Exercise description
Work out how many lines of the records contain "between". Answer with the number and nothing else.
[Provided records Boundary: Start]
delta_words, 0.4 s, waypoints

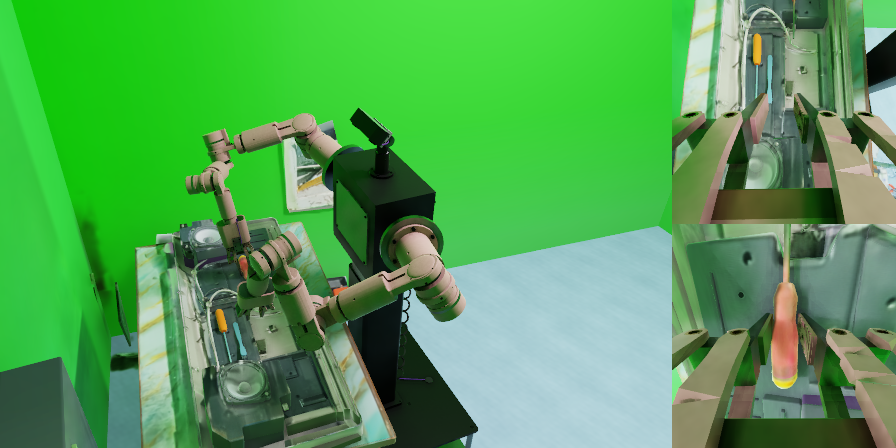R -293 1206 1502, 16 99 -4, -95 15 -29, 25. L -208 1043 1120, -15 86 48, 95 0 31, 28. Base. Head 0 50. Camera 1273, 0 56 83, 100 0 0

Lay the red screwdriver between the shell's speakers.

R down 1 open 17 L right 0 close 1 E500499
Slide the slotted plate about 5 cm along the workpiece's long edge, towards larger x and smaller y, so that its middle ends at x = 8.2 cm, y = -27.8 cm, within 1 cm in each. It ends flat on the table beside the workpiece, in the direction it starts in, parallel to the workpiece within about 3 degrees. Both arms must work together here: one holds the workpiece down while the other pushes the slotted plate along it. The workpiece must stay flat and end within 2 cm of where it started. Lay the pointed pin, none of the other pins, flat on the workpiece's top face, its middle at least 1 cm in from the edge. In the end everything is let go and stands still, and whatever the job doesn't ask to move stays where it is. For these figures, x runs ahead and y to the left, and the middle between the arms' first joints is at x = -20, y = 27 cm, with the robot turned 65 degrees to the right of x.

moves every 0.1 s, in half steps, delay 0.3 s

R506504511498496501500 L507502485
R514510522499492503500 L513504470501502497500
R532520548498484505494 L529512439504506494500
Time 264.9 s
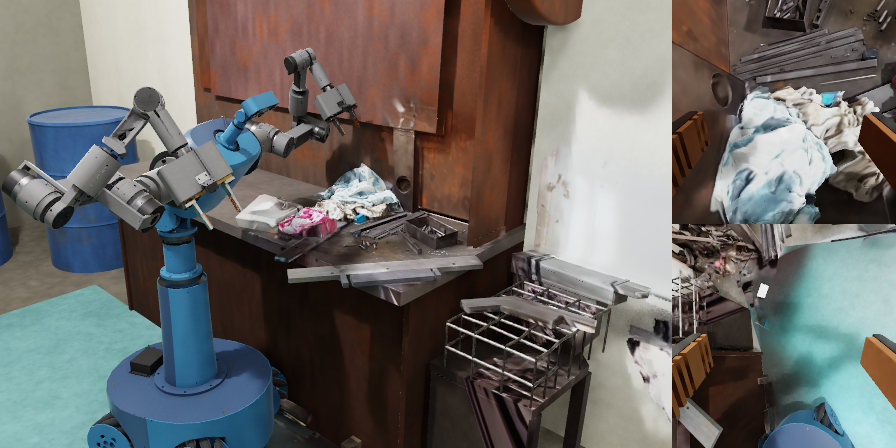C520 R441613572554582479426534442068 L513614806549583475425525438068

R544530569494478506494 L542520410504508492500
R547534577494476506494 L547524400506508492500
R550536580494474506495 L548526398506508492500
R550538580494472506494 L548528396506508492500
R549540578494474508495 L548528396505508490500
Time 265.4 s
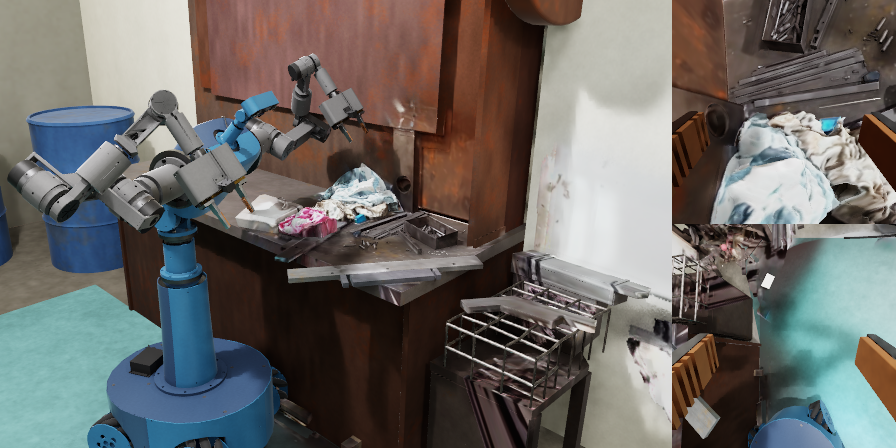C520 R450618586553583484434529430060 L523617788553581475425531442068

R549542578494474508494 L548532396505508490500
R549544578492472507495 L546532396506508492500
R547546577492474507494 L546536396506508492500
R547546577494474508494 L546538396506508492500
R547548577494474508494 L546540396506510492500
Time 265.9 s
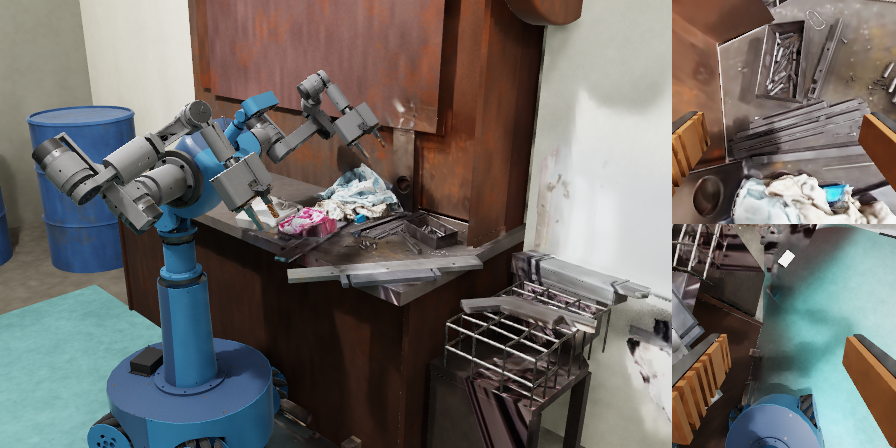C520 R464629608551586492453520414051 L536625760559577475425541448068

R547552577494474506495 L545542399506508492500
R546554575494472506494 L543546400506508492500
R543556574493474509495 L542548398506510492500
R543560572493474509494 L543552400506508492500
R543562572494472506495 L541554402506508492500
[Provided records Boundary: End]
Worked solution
2